The healthcare bill represented more that money to them; it represented an unprecedented amount of government control over your life. So many things could be done under the guise of healthcare from directing diet, exercise and even gun control. Don’t forget, that Progressives believe that only the elite can make informed decisions and the average American is ill equipped to make those choices for themselves and needs to be nudged and guided to a better life. The key to government control is in buying the apathy of the American people. As long as most believe they are getting something for nothing, anything is possible.

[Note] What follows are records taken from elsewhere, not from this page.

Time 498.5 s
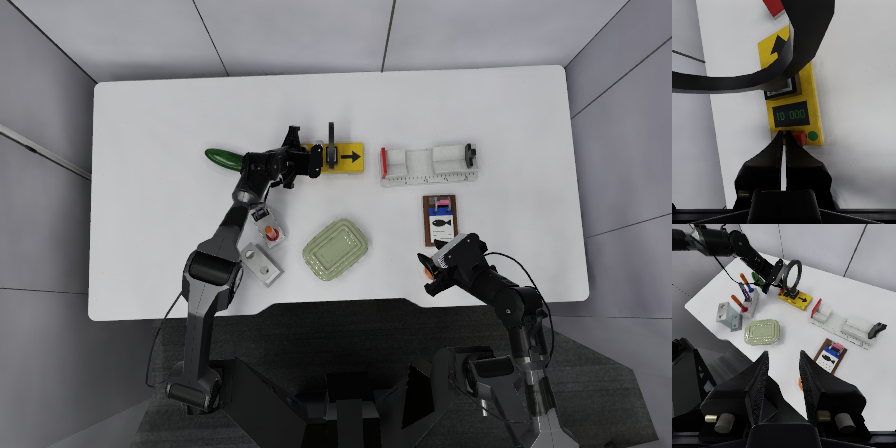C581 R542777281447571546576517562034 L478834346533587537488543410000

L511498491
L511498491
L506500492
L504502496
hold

Even if this bill fails, beware. Progressives have never taken no for an answer. Just as the EPA is threatening to enact key provisions of cap and trade through regulatory action without the consent of Congress, key provisions of the healthcare bill will be tucked away and hidden inside other spending bills and future budgets. Expect that the Department of Health and Human Services and the Social Security Administration will try to do the same with healthcare. If they can’t get this through the front door, they will try to sneak it in piece by piece through the window if we are not vigilant. Unfortunately, a free society cannot coexist with the socialization of basic needs. For any government to state that medicine, food and housing are all rights that must be provided for, they must first assume enough control to make all of those choices for you. So the real question is….is this the America you want to leave to your children?